Erin O’Shea, and Harold Kim
One of the main challenges in the postgenomic era is to understand how genetic information is translated into quantitative transcriptional output. Transcription factors bind DNA at specific sequence motifs and they bind more strongly to some sites than others. In eukaryotic cells, some binding sites are in nucleosome-free regions and are readily accessible to transcription factors, while some sites are in nucleosomal regions and require energy-driven chromatin remodeling to become accessible. Why did organisms evolve to maintain transcription factor binding sites under nucleosomes? How do the variable affinity and accessibility of transcription factor binding sites contribute to quantitatively distinct transcriptional outputs?
There have been attempts to predict gene expression profile from the arrangement of transcription factor binding sites in the promoter region. However, quantitative data that link transcription factor input to gene expression output, known as the “gene regulation function”, and models that include the effect of nucleosomes are missing. The goal of our research was (i) to characterize a eukaryotic promoter by its gene regulation function, especially in terms of how readily the gene is expressed (threshold) and how highly the gene can be expressed (maximum level), (ii) to rationalize these parameters with a mechanistic model that captures interactions among transcription factors, DNA and nucleosomes and (iii) to test whether the model can predict their quantitative changes when the interaction between the transcription factor and DNA is varied.
We studied the expression profile of a gene called PHO5 in budding yeast, which has well-defined transcription factor binding sites and nucleosome positions in its promoter. We modified the cell so that the transcription factor input can be dialed, and the resulting expression output from the downstream gene can be followed. Using fluorescent proteins as reporters of transcription factor and gene expression levels, we obtained the gene regulation function of the PHO5 promoter and investigated how sequence changes in transcription factor binding sites affect the gene regulation function.

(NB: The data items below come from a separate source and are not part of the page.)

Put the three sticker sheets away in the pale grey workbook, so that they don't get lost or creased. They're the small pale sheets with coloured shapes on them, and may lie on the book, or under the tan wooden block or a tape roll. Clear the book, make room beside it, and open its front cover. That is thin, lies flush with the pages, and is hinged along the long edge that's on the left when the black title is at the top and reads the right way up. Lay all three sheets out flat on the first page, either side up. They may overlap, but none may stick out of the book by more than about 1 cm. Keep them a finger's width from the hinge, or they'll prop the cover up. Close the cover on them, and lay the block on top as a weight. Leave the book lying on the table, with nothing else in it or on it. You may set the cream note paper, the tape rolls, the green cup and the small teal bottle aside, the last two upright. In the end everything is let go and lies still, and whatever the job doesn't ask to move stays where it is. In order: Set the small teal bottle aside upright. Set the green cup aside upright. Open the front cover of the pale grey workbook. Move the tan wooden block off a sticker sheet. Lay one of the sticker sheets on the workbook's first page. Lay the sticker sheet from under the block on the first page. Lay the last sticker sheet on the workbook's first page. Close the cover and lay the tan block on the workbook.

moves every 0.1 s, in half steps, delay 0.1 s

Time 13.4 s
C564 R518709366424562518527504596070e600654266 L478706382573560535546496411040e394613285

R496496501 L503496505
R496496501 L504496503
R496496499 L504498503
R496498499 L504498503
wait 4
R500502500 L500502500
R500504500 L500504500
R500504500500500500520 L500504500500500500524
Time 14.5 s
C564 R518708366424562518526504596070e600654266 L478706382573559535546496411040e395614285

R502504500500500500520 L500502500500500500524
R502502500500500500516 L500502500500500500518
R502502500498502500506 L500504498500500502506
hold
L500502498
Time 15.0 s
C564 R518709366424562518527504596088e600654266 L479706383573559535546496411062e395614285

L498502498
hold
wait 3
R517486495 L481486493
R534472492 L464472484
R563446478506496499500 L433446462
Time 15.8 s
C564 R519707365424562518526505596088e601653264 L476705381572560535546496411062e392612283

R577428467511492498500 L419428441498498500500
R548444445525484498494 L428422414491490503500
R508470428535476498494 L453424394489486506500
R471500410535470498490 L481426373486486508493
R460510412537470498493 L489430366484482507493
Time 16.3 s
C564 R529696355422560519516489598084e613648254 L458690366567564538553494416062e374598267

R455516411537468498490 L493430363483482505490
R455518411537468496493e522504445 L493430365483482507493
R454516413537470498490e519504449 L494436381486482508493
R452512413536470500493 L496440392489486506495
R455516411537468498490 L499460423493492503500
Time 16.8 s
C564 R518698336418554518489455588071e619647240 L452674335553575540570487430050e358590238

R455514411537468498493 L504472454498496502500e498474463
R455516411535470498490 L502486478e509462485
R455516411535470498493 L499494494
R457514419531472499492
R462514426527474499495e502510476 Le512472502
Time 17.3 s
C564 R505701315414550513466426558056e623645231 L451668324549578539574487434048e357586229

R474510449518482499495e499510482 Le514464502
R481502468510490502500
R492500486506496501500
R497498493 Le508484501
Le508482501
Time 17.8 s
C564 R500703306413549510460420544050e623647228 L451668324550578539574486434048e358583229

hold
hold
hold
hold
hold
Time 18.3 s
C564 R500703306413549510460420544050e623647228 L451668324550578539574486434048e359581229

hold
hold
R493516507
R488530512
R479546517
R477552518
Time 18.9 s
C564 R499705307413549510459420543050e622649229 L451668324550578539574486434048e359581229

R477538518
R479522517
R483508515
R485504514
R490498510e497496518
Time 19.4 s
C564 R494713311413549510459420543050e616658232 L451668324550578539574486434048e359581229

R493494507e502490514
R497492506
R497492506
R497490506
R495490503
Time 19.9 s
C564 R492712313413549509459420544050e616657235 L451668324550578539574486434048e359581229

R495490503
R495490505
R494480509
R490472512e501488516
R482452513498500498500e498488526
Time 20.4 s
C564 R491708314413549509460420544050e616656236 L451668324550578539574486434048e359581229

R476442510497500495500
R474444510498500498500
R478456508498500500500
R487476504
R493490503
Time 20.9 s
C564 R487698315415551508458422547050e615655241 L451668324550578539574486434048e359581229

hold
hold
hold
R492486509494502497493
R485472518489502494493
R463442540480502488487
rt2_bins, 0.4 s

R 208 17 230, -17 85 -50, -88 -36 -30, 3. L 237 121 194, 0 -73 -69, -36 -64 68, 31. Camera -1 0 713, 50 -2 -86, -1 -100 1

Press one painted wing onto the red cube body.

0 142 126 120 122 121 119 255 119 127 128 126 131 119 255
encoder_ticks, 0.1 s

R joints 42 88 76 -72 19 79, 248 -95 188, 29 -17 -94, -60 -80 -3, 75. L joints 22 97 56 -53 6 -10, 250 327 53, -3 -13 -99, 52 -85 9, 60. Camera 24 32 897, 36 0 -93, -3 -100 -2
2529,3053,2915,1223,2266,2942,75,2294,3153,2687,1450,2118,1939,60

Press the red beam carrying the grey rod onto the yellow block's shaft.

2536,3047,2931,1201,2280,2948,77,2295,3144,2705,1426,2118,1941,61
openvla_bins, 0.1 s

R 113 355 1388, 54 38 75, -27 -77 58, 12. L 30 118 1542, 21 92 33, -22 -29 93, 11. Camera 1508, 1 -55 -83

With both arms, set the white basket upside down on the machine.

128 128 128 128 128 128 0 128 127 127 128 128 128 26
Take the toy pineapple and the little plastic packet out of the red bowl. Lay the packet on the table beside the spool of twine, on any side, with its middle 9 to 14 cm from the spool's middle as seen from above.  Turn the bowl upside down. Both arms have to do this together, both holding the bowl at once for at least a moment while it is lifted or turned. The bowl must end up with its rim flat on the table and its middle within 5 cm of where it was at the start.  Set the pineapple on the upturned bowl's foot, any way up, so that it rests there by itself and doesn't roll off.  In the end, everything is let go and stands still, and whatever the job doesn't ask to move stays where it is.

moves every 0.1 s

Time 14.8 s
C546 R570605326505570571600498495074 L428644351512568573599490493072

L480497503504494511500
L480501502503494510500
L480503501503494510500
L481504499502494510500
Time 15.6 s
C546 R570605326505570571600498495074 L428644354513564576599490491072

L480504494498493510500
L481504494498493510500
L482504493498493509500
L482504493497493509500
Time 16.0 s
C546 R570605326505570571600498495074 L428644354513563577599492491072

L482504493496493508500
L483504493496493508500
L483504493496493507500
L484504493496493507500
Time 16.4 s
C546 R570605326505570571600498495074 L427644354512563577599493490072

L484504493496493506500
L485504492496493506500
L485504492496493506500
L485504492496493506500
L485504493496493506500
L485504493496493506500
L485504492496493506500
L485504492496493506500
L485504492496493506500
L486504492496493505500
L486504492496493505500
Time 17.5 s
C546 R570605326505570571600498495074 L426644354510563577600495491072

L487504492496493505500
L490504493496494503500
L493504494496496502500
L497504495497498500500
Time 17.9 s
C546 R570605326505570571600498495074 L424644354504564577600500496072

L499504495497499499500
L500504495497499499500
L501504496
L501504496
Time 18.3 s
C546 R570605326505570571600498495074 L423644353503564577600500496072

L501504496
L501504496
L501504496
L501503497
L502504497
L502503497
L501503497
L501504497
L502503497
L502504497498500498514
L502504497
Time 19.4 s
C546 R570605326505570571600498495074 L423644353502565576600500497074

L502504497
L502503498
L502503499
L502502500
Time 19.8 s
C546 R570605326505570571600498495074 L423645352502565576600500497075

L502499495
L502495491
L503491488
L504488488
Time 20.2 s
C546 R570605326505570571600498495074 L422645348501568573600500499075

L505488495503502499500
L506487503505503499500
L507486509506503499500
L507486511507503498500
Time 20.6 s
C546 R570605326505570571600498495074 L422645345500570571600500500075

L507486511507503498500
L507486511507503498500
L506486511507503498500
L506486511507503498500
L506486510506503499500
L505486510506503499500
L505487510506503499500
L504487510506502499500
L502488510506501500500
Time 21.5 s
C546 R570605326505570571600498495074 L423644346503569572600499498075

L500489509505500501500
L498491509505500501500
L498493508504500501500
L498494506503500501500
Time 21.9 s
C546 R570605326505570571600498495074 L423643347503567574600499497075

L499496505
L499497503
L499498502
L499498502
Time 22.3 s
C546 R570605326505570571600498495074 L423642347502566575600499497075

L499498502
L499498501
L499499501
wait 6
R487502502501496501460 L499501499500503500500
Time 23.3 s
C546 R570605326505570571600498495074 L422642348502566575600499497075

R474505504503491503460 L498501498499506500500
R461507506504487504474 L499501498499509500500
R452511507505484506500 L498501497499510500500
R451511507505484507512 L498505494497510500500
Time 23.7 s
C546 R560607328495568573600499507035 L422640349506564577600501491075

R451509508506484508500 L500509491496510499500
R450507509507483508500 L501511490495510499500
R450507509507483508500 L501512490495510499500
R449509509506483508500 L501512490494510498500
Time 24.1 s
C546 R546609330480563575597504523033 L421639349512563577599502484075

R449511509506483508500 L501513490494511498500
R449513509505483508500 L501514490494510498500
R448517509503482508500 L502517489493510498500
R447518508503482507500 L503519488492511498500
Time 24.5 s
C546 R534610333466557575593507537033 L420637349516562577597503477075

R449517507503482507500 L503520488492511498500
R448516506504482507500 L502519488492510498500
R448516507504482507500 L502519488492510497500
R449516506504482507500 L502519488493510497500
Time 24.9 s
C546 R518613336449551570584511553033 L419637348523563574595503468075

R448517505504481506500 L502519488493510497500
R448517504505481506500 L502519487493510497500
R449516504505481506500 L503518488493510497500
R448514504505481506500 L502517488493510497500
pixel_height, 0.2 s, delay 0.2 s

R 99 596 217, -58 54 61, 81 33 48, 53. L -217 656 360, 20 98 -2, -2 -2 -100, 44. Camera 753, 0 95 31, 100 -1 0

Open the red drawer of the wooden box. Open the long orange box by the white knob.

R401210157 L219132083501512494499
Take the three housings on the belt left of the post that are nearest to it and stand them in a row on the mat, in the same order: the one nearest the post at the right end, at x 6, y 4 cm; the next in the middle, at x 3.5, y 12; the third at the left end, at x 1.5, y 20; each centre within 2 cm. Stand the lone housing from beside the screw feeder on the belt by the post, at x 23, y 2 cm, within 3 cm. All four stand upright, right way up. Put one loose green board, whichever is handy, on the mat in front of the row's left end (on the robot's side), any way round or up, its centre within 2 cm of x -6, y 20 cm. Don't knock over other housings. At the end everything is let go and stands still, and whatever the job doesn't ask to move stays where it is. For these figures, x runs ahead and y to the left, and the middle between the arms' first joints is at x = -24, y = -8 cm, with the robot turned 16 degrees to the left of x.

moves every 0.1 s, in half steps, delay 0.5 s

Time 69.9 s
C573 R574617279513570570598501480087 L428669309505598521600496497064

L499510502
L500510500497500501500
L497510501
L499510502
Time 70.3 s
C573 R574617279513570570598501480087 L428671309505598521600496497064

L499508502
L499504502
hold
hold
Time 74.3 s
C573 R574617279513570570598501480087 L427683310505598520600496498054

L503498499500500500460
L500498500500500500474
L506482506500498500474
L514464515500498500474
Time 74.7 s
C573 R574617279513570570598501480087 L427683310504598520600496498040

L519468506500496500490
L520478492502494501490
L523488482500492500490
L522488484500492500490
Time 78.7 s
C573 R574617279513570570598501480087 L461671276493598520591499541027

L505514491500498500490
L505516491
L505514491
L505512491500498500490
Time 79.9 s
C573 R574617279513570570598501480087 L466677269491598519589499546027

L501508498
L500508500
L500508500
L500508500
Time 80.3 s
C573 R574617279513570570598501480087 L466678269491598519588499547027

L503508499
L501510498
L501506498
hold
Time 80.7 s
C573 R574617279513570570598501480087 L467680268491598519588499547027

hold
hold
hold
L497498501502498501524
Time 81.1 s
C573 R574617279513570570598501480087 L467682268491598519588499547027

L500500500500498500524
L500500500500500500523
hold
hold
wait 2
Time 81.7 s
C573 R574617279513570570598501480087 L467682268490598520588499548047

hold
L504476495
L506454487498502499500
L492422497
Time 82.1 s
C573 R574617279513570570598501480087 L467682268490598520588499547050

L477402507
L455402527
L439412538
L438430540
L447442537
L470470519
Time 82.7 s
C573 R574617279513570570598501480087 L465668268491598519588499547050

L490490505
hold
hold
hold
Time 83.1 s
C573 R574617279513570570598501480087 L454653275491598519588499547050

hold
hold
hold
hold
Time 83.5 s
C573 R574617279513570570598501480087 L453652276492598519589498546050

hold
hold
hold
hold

We incorporated the basic concept of transcription factor causing nucleosome removal into a quantitative model: (i) a transcription factor binds to the nucleosome-free region, (ii) adjacent nucleosomes are removed, (iii) general transcription machinery can assemble more easily and (vi) more frequent transcription occurs. This model faithfully predicted the observed changes in the gene regulation function upon altering the transcription factor-DNA interaction. Further analysis of the model revealed that in the absence of nucleosomes, threshold and maximum level are correlated and cannot be tuned independently. Our work underscores the role of nucleosomes in diversification of gene expression profile and provides a nice model for predicting gene expression profile from the promoter structure.